Sovara groups surfaced runs by why they deserve attention. The UI shows five labels:
  • Repeated failure: the run matches a failure pattern already seen in related traces.
  • Failure risk: the run is likely wrong, but it is not yet established as a repeated failure pattern.
  • Novel behavior: the run is meaningfully different from reviewed examples.
  • Partially covered: related examples exist, but the run still tests a gap.
  • Covered: successful references already cover the behavior, so review is optional and lower priority.

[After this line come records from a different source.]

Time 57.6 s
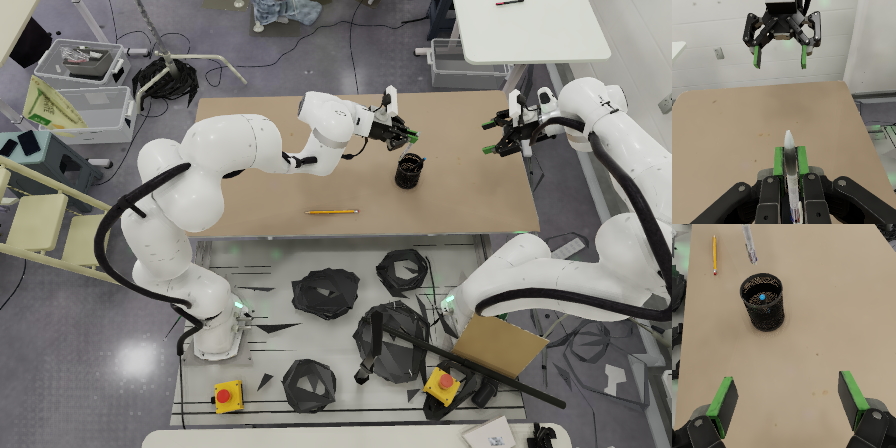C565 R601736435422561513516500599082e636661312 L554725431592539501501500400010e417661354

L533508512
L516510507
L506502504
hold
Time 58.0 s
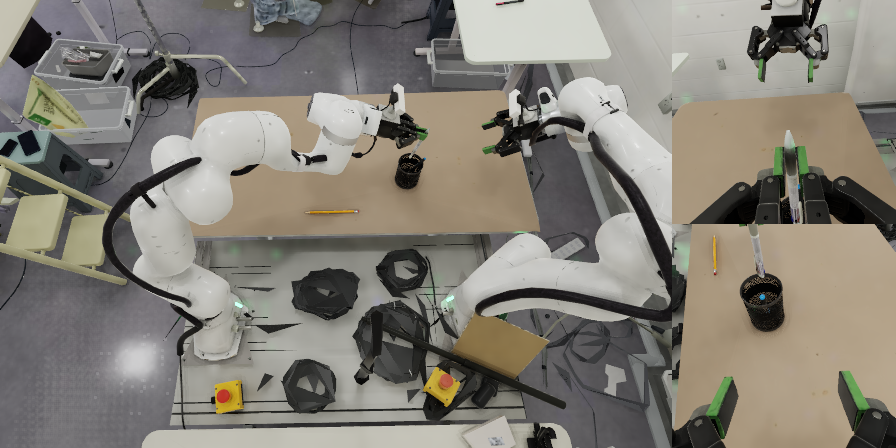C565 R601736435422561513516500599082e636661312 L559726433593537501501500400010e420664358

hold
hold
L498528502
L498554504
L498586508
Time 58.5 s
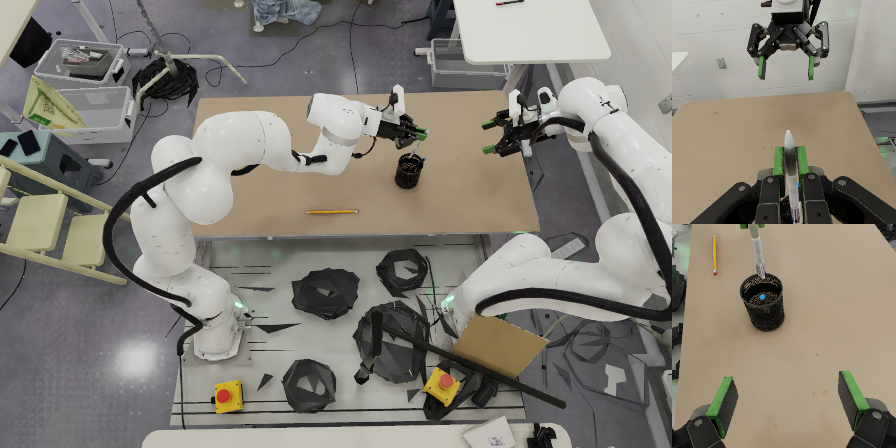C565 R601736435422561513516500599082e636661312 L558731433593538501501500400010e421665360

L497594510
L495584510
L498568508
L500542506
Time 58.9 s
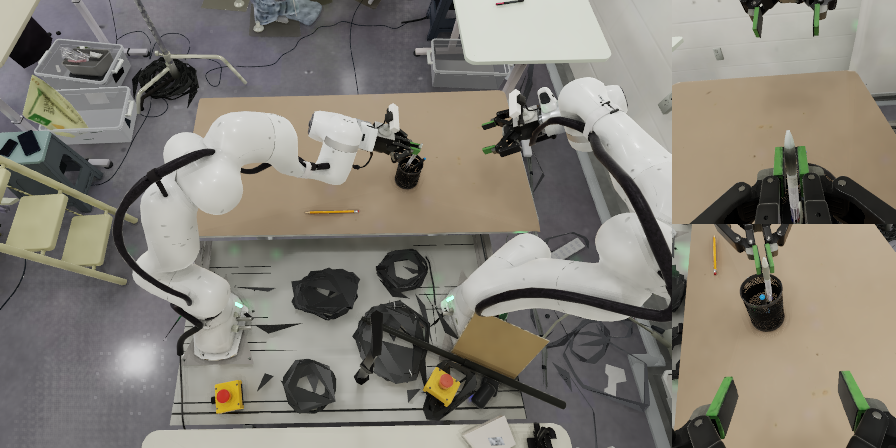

The label is a starting point, not a verdict. The reviewer still decides whether the run should be marked as success or failure.

Reviewer guidance

When Sovara surfaces a run, it includes a short explanation and links to the trace steps worth checking first. Start there, then open the full run when the case needs more context. Inspect run button in the annotation queue Inspect run button in the annotation queue Click Inspect run, then open SovaraChat and start with:
What should I look at first?
SovaraChat can point you to the final answer, retrieved evidence, related failed behavior, and the steps cited by the recommendation. Use that as the starting point for the label and ground truth. Good annotations make future recommendations better. They tell Sovara which behaviors are already covered, which failures matter, and which domain lessons should become priors.